Seems that this is a kernel problem that the kernel does not support vxlan0.

The Operation not supported message came from here.

ghost commented 8 years ago

I use udp mode is ok, but vxlan mode is fail: I0525 17:49:17.972309 13374 local_manager.go:179] Picking subnet in range 10.1.1.0 ... 10.1.255.0 I0525 17:49:18.014720 13374 manager.go:246] Lease acquired: 10.1.37.0/24 I0525 17:49:18.015534 13374 network.go:58] Watching for L3 misses I0525 17:49:18.015737 13374 network.go:66] Watching for new subnet leases I0525 17:55:08.039796 13374 network.go:153] Handling initial subnet events I0525 17:55:08.039914 13374 device.go:159] calling GetL2List() dev.link.Index: 45 I0525 17:55:08.040156 13374 device.go:164] calling NeighAdd: 192.168.2.110, fe:da:99:67:06:a7 I0525 18:02:34.727390 13374 network.go:225] L3 miss: 10.1.42.2 I0525 18:02:34.727728 13374 device.go:187] calling NeighSet: 10.1.42.2, fe:da:99:67:06:a7 I0525 18:02:34.728465 13374 network.go:236] AddL3 succeeded I0525 18:03:09.456014 13374 network.go:220] Ignoring not a miss: fe:da:99:67:06:a7, 10.1.42.2

wanghl@wanghl-vm:~/mygo/src/github.com/coreos/flannel/bin$ lsmod |grep vxlan vxlan 37619 0 ip_tunnel 23768 1 vxlan

my system: Linux wanghl-vm 3.13.0-24-generic #46-Ubuntu SMP Thu Apr 10 19:11:08 UTC 2014 x86_64 x86_64 x86_64 GNU/Linux (vmware)

ghost commented 8 years ago

I test vxlan on ubuntu 14.04(vmware) kernel 3.19 success

xidui commented 8 years ago

@JoshuaAndrew

xidui@kubernetes-slave-2:~$ lsmod
Module                  Size  Used by

The linode machine is empty.

xidui commented 8 years ago

I finally solved this issue by reinstall the kernel in linode machine.
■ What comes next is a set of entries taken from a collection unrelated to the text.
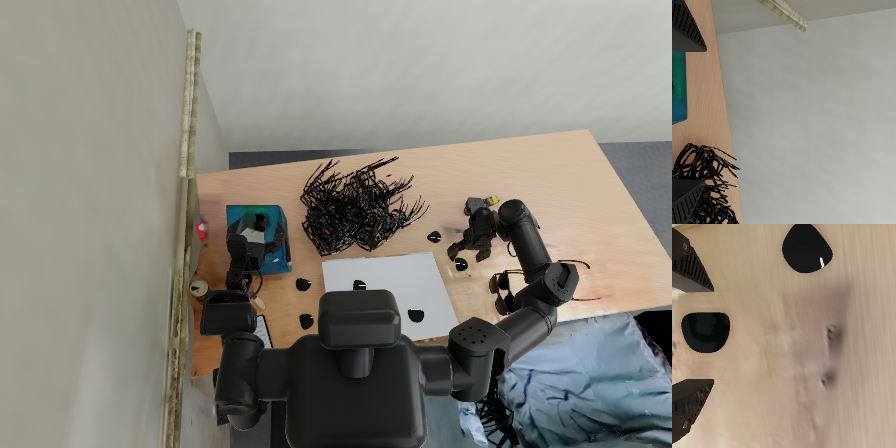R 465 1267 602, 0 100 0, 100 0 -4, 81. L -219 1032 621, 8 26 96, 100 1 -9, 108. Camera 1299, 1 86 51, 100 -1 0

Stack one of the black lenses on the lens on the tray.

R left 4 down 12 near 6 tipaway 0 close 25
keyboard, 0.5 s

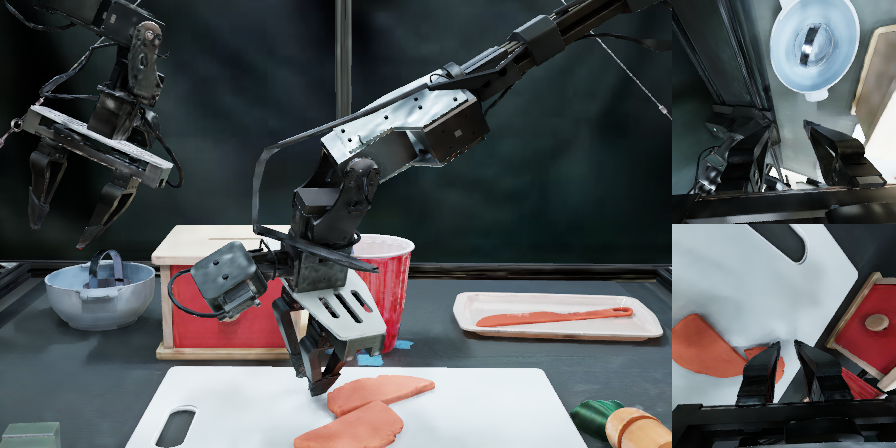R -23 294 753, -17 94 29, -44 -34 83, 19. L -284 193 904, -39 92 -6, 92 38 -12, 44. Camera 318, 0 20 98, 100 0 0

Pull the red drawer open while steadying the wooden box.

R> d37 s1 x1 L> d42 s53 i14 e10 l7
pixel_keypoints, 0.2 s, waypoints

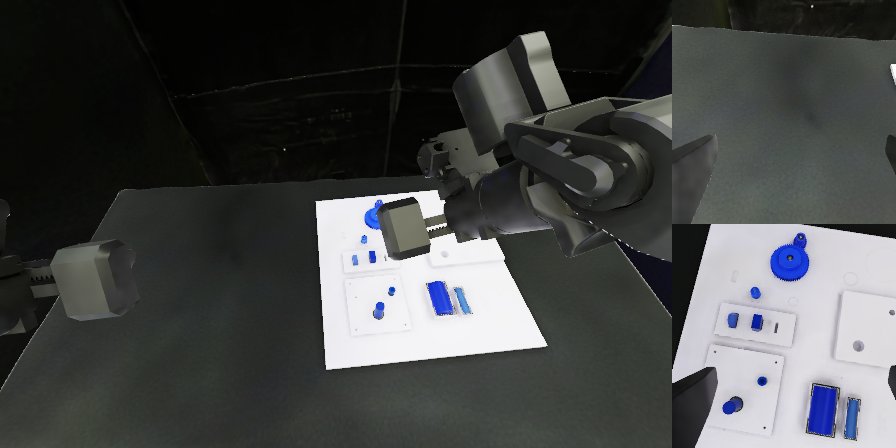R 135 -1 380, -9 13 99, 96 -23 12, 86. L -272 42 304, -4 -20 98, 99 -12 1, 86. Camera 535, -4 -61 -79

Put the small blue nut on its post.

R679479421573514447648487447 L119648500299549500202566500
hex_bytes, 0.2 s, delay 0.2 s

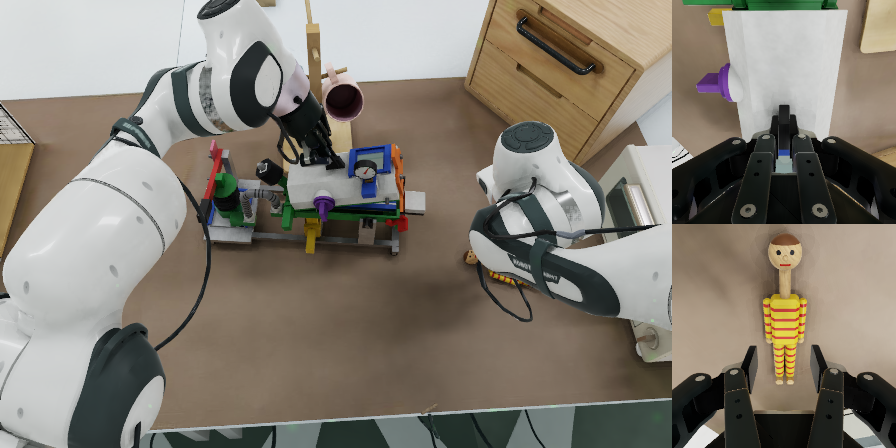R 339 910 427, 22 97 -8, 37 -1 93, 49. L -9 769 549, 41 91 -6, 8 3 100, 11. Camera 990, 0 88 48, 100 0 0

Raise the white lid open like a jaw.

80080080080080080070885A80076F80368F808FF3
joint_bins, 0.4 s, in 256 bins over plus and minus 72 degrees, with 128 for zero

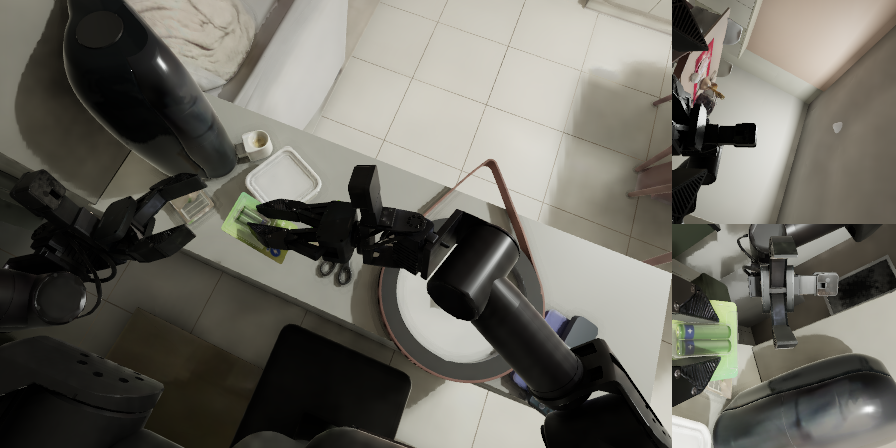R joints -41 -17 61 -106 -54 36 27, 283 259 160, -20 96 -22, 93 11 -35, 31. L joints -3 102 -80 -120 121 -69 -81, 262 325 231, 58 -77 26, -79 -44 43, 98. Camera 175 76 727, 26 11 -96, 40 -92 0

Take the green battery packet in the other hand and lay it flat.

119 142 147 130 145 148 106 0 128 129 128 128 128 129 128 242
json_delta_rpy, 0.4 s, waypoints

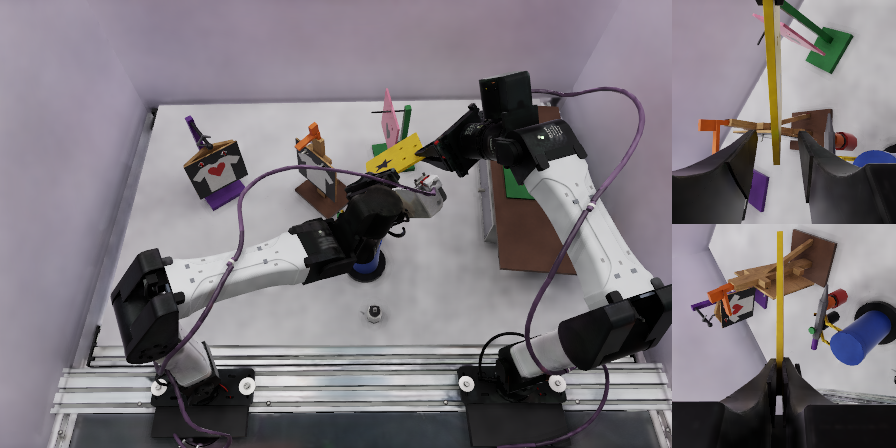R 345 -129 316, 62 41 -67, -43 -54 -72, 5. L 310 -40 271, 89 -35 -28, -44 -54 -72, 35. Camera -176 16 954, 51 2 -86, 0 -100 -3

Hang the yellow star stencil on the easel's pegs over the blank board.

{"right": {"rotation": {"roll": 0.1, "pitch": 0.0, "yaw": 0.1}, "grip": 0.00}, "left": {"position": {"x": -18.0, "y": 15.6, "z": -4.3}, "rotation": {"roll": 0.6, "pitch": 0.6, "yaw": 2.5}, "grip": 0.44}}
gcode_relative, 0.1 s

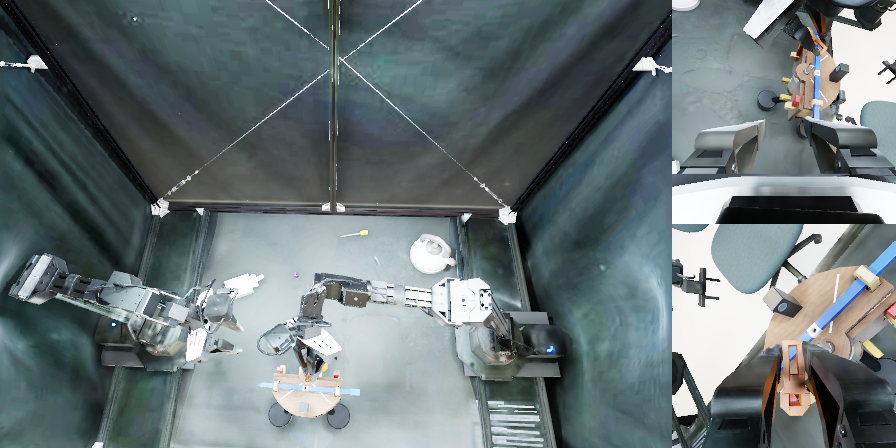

Guided by this link: https://www.linode.com/docs/tools-reference/custom-kernels-distros/run-a-distribution-supplied-kernel-with-kvm

xidui commented 8 years ago

Thanks all! You helped me a lot.

uschtwill commented 8 years ago

Thanks @xidui. I had to install a generic kernel, because my hosting provider's custom kernel didn't like vxlan.